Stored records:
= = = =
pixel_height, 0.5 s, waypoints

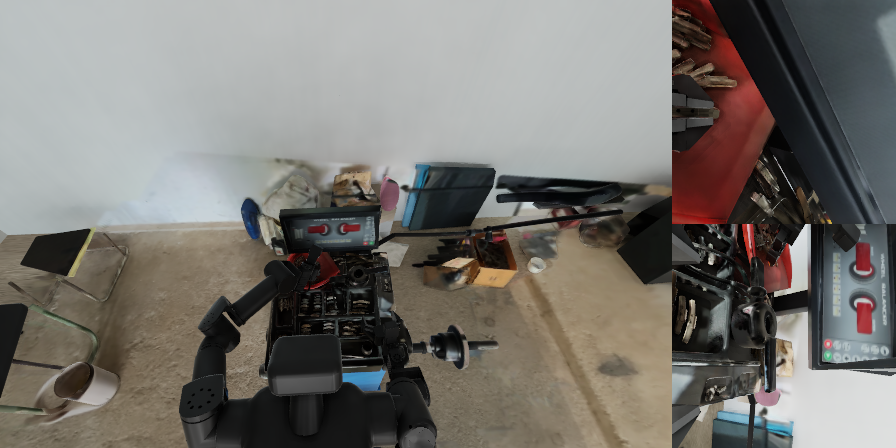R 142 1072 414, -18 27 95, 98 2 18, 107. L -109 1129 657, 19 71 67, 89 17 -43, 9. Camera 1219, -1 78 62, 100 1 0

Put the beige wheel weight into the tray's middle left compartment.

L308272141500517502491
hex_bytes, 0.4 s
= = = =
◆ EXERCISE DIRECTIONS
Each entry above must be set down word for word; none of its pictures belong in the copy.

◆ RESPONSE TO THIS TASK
pixel_height, 0.5 s, waypoints

R 142 1072 414, -18 27 95, 98 2 18, 107. L -109 1129 657, 19 71 67, 89 17 -43, 9. Camera 1219, -1 78 62, 100 1 0

Put the beige wheel weight into the tray's middle left compartment.

L308272141500517502491
hex_bytes, 0.4 s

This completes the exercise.